Remember to get Conan-kun’s favorite brand of curry!

He smiled bitterly. His throat tightened.

“All this time... she’s been the one waiting for me,” he whispered. “Waiting for me to come back. To keep my promises. And now... now I’m the one waiting.”

He pressed the paper to his forehead, trying to hold in the ache that wanted to spill from his chest.

“I’m sorry, Ran. I should’ve watched over you better. I won’t stop until I find you. No matter how long it takes.”

Outside, the rain began to fall.

But for the first time in weeks—he had something.

A thread.

He wouldn’t let go.

 


 

Notes:

Perhaps not.

Chapter 7: Footprints in the Wind

Chapter Text


 

Conan stood in front of Kogoro Mouri in the dim living room of the detective agency. The paper—the grocery list—lay between them on the table, flattened out under the glass ashtray. The faint ink of Ran's handwriting stared up at them like a ghost.

"Where did you get this?" Kogoro asked, voice low and tired.

Conan hesitated. "Shinichi-niichan found it. From Niigata Prefecture. He said to give it to you, and that he's searching for more clues.”

Kogoro narrowed his eyes, then released a sigh. "I thought that detective brat forgot about Ran already.”

"No!" Conan abruptly said. "Shinichi-niichan cares about Ran-neechan a lot." 

Kogoro let out a grunt. "I know that." Then he fixed his eyes on the note, dismissing the conversation about Shinichi.

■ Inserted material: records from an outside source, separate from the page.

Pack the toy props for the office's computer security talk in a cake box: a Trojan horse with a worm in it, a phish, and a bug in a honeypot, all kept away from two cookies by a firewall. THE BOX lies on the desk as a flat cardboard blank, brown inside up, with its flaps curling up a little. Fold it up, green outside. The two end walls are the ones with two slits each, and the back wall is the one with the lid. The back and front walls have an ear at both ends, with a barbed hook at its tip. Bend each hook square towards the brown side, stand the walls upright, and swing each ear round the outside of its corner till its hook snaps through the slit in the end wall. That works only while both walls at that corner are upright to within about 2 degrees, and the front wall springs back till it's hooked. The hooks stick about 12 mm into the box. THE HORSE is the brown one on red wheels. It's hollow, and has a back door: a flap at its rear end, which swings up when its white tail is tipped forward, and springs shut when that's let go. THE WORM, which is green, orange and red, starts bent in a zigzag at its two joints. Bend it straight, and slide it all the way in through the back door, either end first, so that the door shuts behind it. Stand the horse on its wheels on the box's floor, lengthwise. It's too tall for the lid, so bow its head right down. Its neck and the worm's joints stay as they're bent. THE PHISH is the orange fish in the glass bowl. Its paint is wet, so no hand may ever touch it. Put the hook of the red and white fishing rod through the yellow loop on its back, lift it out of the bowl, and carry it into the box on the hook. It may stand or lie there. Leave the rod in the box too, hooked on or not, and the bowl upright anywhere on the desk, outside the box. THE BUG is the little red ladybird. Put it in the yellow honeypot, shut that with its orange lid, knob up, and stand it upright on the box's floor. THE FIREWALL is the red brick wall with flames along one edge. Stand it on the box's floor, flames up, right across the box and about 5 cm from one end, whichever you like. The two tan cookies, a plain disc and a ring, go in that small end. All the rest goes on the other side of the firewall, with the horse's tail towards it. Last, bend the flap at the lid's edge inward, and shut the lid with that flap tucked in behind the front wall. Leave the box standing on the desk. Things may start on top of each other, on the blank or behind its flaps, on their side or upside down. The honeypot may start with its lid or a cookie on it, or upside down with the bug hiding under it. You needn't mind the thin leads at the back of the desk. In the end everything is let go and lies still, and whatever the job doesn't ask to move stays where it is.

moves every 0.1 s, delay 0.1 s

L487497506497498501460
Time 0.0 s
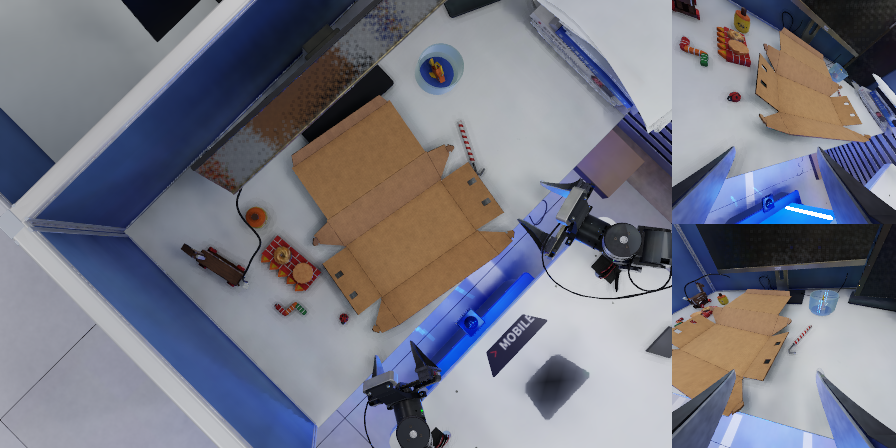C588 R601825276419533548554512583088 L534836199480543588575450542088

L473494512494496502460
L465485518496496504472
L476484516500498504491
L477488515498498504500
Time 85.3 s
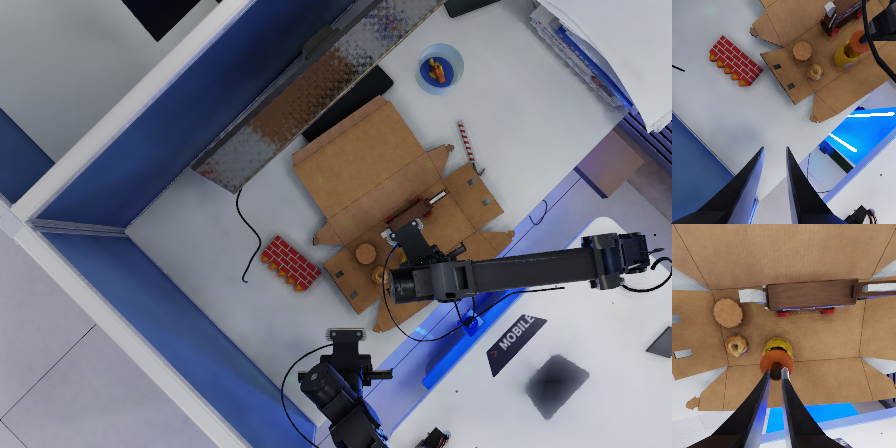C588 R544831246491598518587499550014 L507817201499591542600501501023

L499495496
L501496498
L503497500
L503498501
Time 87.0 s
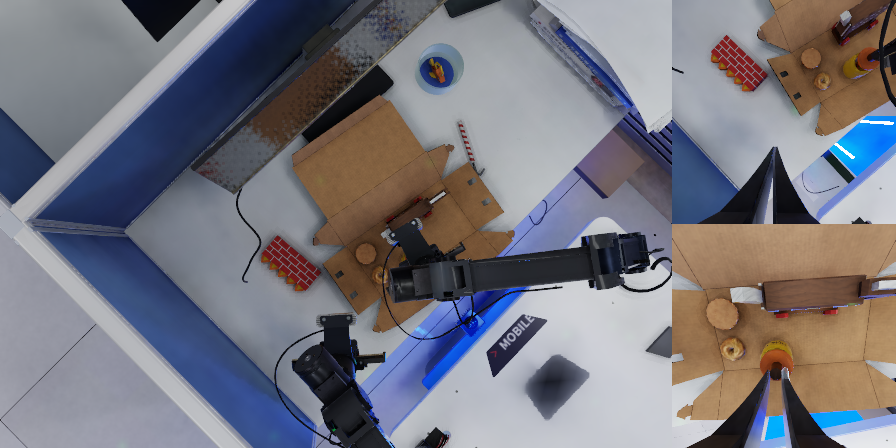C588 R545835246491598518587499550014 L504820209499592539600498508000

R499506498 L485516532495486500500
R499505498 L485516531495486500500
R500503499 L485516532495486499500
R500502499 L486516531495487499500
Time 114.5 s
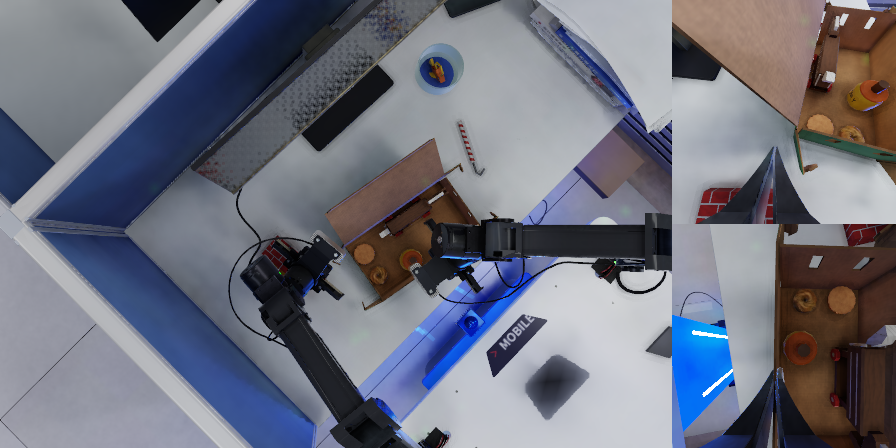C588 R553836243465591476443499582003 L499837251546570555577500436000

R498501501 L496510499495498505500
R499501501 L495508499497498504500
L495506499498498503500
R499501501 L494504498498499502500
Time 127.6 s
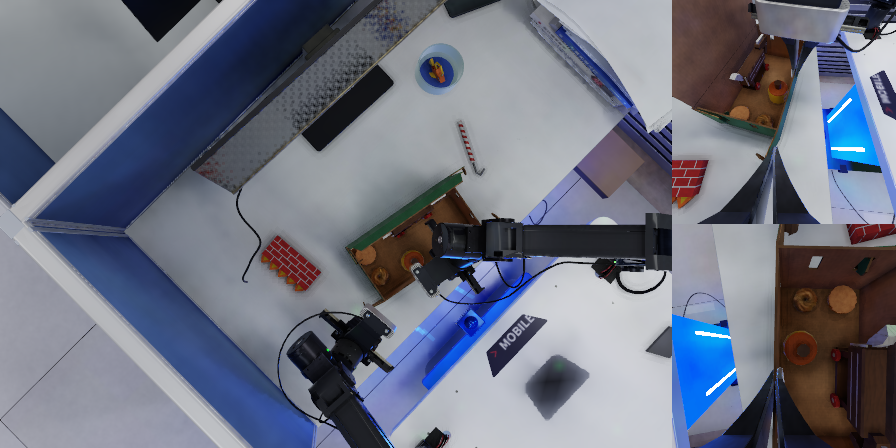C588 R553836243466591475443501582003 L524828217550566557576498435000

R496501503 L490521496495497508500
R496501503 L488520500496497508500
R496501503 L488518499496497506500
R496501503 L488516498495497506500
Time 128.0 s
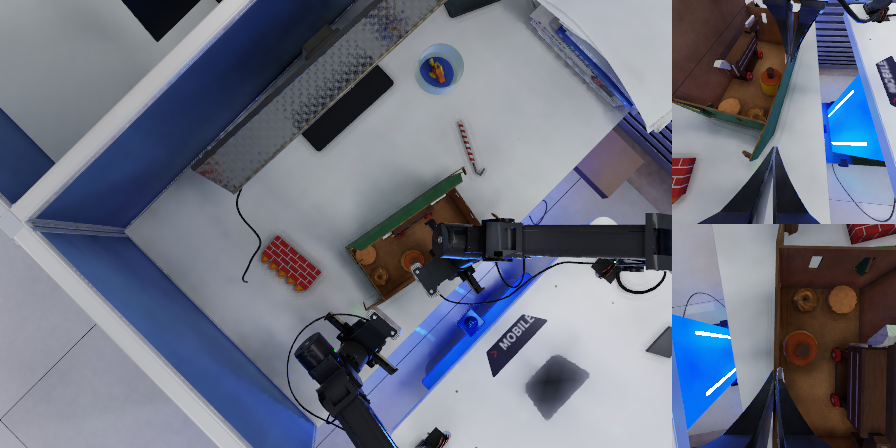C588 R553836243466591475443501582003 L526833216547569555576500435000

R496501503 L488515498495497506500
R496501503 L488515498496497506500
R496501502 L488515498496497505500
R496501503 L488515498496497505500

“That's her handwriting. No doubt about it,” he murmured, touching the paper with the tip of his fingers like it might vanish. “She always does that weird slant on her 's' in soy sauce. She always make a shopping list.”

Conan forced a small smile, but the ache in his chest didn't lessen.

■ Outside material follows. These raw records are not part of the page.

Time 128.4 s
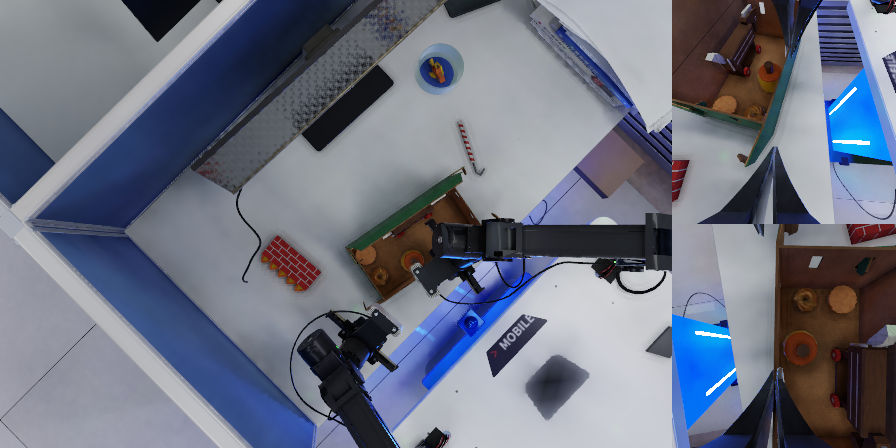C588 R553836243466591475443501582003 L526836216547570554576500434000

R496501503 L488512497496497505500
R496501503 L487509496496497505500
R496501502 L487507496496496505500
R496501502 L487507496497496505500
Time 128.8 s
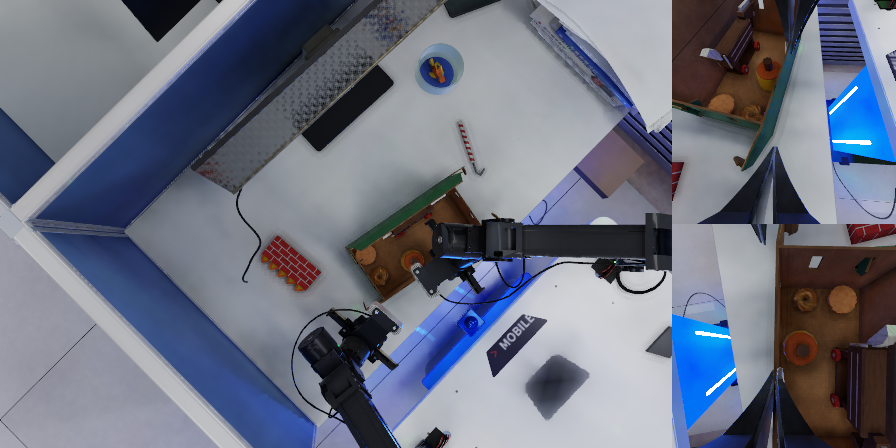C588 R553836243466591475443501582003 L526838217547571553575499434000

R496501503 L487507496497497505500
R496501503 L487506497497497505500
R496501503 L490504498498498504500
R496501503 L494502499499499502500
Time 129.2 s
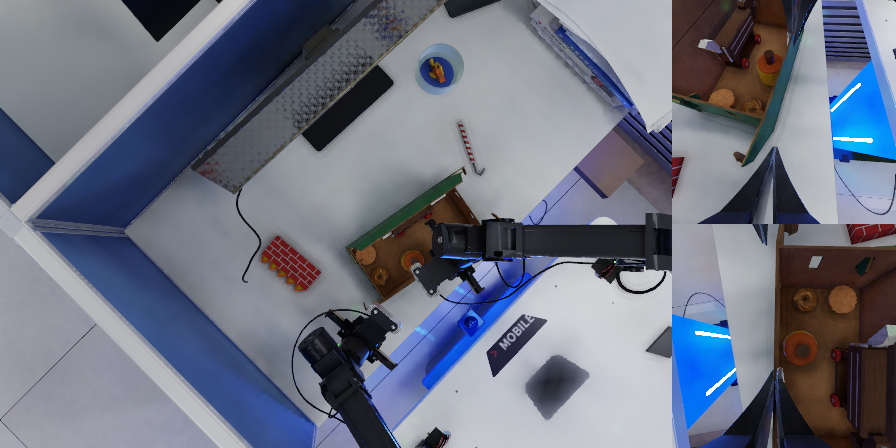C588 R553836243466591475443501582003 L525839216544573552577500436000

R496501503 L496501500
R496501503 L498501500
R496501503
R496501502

“She wrote that list the morning she disappeared. I remember. We had hotcakes and she said we were out of milk.”

Kogoro exhaled heavily and sat down, gripping the edge of the table. “Niigata though… That’s so far. How did it end up there?”

“That’s what we need to figure out,” Conan said, sitting across from him. “Did someone take her there? Did she try to leave? Was she transported?”

Kogoro looked up, his eyes dark. “Or was it dropped to throw us off?”

“I thought of that too,” Conan said. “But why leave a list? If it’s meant as misdirection, it’s too specific. Too personal.”

Kogoro rubbed his chin. “If someone found her—hurt her—they might’ve taken something from her bag.”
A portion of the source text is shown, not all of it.